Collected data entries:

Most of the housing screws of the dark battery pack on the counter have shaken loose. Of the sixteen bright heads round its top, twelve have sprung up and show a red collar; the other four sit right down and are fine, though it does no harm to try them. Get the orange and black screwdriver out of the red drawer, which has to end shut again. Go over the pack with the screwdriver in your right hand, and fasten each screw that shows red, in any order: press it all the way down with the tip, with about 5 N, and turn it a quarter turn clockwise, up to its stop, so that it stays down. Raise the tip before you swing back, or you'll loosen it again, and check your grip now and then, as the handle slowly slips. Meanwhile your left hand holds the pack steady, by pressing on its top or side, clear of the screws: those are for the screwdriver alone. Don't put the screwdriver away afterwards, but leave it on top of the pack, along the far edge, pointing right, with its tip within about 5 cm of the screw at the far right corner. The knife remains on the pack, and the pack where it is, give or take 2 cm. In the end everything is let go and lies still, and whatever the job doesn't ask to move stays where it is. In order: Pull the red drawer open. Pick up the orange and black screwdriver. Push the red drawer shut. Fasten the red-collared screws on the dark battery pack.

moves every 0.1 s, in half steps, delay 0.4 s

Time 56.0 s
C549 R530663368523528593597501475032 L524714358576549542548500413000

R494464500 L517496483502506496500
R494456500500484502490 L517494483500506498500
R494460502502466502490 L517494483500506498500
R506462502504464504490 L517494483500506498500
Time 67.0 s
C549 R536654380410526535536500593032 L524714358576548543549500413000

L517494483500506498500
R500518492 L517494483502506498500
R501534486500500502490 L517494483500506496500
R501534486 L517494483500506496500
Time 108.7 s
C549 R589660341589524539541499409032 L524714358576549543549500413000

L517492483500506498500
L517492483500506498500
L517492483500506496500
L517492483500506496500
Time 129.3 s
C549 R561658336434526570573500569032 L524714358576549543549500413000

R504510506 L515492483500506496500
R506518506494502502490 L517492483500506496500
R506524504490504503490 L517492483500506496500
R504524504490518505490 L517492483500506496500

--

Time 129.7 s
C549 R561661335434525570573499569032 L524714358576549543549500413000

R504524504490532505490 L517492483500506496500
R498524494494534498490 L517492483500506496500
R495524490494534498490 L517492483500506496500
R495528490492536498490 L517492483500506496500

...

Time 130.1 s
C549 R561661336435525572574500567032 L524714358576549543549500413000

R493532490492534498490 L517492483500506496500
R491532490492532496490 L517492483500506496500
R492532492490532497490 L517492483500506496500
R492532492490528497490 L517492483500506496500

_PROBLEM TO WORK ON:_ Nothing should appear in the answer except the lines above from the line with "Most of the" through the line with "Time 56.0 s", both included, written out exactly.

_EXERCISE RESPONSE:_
Most of the housing screws of the dark battery pack on the counter have shaken loose. Of the sixteen bright heads round its top, twelve have sprung up and show a red collar; the other four sit right down and are fine, though it does no harm to try them. Get the orange and black screwdriver out of the red drawer, which has to end shut again. Go over the pack with the screwdriver in your right hand, and fasten each screw that shows red, in any order: press it all the way down with the tip, with about 5 N, and turn it a quarter turn clockwise, up to its stop, so that it stays down. Raise the tip before you swing back, or you'll loosen it again, and check your grip now and then, as the handle slowly slips. Meanwhile your left hand holds the pack steady, by pressing on its top or side, clear of the screws: those are for the screwdriver alone. Don't put the screwdriver away afterwards, but leave it on top of the pack, along the far edge, pointing right, with its tip within about 5 cm of the screw at the far right corner. The knife remains on the pack, and the pack where it is, give or take 2 cm. In the end everything is let go and lies still, and whatever the job doesn't ask to move stays where it is. In order: Pull the red drawer open. Pick up the orange and black screwdriver. Push the red drawer shut. Fasten the red-collared screws on the dark battery pack.

moves every 0.1 s, in half steps, delay 0.4 s

Time 56.0 s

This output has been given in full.